Miss Starbrow, on hearing at the door that Miss Eden was not at home, considered for a few moments, and then sent up her card to Constance, who was greatly surprised to see it, for Fan had said nothing to make her expect such a visit. She concluded that it was for Fan, and that Miss Starbrow wished to wait or leave some message for her. In the sitting-room they met, Constance slightly nervous and looking pale in her mourning, and regarded each other with no little curiosity.
"I am sorry Fan is out," said Constance, "but if you do not mind waiting for her she will perhaps come in soon."
"I shall be glad to see her--she has forsaken me for the last few days. But I called today to see you, Mrs. Chance."

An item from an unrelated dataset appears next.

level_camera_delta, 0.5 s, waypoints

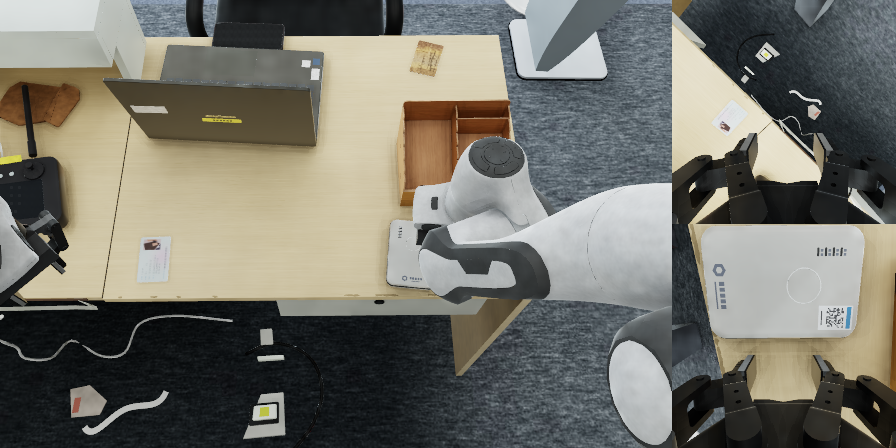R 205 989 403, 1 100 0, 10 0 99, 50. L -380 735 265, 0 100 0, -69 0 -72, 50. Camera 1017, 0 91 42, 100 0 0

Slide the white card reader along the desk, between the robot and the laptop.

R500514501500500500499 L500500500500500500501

Constance looked surprised. "Thank you, Miss Starbrow, it is very kind of you," she answered quietly.
There was a slight shadow on the other's face; she had come only to please Fan, and was not at ease with this woman, who was a stranger to her, and perhaps resented her visit. Then she remembered that Constance had become acquainted with Merton Chance only through Fan's having seen him once at her house, reflecting with a feeling of mingled wonder and compassion that through so trivial a circumstance this poor girl's life had been so darkly clouded. They had sat for some moments in silence when Miss Starbrow, with a softened look in her eyes and in a gentler tone, spoke again.
"We have met only once before," she said, "and that is a long time ago, but I have heard so much of you from Fan that I cannot think of you as a stranger, and the change I see in you reminds me strongly of all you have suffered since."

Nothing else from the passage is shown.